Using a combined setup of SE and QCM-D, covalent immobilization of SCoV2-WTS on the functionalized gold-coated sensor disk surface and interaction with the mAbs-SCoV2-RBD and pAbs-SCoV2-S kinetics were registered simultaneously and are presented in Figure 1.
The first step was covalent SCoV2-WTS immobilization of the 11-MUA functionalized surface (Figure 1A,D). This was followed by injection of a solution containing 66 nM of mAbs-SCoV2-RBD into a PBS solution. The interaction of monoclonal antibodies with SCoV2-WTS was established for 60 min and then followed by 10 min of washing with a PBS solution (Figure 1B,E). The mAbs-SCoV2-RBD monolayer was then removed by injecting regeneration solutions, and then washing it with a PBS solution. In the third step of the experiment, the convalescent human serum diluted with PBS solution 2.08 times was injected for 90 min into the measurement chamber (Figure 1C,F), and then the chamber was washed with PBS solution. The formed SCoV2-WTS layer on the functionalized gold-coated sensor disk surface expressed viscoelastic properties, as in this case, the ΔF7 change was 83.0 Hz (Figure 1A), and the ΔD7 change was 5.69 × 10−6 (Figure 1D), respectively. After SCoV2-WTS interaction with mAbs-SCoV2-RBD and mAbs-SCoV2-RBD/SCoV2-WTS immune complex formation, the ΔF7 was 15.8 Hz (Figure 1B) and ΔD7 was 0.9 × 10−6 (Figure 1E). When convalescent human serum containing pAbs-SCoV2-S was used for interaction with covalently immobilized SCoV2-WTS, the ΔF7 was 81.3 Hz (Figure 1C) and ΔD7 was 8.2 × 10−6 (Figure 1F), respectively. As in the case of SCoV2-WTS covalent immobilization and immune complex formation with pAbs-SCoV2-S ΔD > 1 × 10−6, the layers were further described as having viscoelastic properties and were characterized by applying a viscoelastic model [37]. The same experimental procedure was applied for covalent immobilization of SCoV2-αS (Figure 2A,D), which was followed by injecting a solution containing 66 nM of mAbs-SCoV2-RBD into the PBS solution and establishing interaction kinetics for 45 min (Figure 2B,E). As in the previous experiment, the final step after regeneration of the mAbs-SCoV2-RBD layer was the injection of diluted convalescent human serum for 90 min (Figure 2C,F).

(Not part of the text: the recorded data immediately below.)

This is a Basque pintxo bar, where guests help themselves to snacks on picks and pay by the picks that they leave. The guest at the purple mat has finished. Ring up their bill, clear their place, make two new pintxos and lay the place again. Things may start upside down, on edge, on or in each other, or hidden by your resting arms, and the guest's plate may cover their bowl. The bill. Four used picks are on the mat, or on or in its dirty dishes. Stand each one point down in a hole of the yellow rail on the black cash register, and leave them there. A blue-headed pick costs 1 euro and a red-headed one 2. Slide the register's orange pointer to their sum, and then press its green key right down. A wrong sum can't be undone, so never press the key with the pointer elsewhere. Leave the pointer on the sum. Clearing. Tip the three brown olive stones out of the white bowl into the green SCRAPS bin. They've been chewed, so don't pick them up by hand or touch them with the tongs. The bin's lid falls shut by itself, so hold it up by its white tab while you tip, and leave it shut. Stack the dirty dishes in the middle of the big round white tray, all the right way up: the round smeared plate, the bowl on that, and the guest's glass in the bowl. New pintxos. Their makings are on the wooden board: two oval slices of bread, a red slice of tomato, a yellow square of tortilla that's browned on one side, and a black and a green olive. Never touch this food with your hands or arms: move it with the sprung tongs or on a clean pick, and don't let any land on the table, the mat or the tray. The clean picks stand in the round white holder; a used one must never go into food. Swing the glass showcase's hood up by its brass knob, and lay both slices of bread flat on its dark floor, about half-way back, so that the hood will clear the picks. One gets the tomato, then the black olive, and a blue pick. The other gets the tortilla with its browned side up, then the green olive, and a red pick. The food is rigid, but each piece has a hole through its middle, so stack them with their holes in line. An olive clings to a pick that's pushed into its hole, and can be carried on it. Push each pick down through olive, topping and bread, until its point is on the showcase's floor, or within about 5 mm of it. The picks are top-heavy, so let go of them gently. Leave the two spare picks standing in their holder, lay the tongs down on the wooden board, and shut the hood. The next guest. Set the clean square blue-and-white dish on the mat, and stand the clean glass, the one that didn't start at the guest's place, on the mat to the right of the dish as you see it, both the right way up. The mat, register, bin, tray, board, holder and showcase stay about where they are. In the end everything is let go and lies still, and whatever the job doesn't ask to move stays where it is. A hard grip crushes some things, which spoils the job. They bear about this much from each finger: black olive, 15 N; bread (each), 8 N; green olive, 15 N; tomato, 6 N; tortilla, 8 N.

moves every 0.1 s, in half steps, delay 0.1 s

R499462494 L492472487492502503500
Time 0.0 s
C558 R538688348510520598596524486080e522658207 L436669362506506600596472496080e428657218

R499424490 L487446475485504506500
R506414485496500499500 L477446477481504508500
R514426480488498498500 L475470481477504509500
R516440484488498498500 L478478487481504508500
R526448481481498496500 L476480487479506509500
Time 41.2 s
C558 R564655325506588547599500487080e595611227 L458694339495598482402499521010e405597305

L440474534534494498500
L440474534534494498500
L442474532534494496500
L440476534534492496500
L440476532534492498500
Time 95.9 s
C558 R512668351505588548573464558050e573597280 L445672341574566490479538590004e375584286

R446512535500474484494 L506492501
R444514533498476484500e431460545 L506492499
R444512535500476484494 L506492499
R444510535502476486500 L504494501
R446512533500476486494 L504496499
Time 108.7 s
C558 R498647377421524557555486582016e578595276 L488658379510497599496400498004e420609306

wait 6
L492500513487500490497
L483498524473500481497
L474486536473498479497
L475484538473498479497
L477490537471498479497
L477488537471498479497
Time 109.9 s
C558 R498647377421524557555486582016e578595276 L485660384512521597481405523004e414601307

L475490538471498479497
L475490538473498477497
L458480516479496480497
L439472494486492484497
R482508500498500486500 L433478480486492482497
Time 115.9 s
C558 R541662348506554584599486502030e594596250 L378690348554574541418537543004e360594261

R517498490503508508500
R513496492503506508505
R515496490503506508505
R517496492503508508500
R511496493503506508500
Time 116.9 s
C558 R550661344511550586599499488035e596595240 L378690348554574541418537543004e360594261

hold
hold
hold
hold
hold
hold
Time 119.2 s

Figure 2 shows the kinetics of QCM-D signals ΔF and ΔD during the formation of the SCoV2-αS layer, interaction with the mAbs-SCoV2-RBD antibodies, and formation of immune complexes with convalescent human serum containing pAbs-SCoV2-S. The change in ΔF7 after covalent immobilization of SCoV2-αS on the functionalized gold surface was 86.7 Hz (Figure 2A), and the formed layer also demonstrated viscoelastic properties, as ΔD7 was 4.7 × 10−6 (Figure 2D). The ΔF7 was 19 Hz (Figure 2B) and ΔD7 was 0.88 × 10−6 after SCoV2-αS interaction with mAbs-SCoV2-RBD, while after the immune complex formation with pAbs-SCoV2-S, the ΔF was 86 Hz (Figure 2C) and ΔD7 was 7.2 × 10−6 (Figure 2F). Thus, formed SCoV2-αS and mAbs-SCoV2-RBD layers expressed viscoelastic properties.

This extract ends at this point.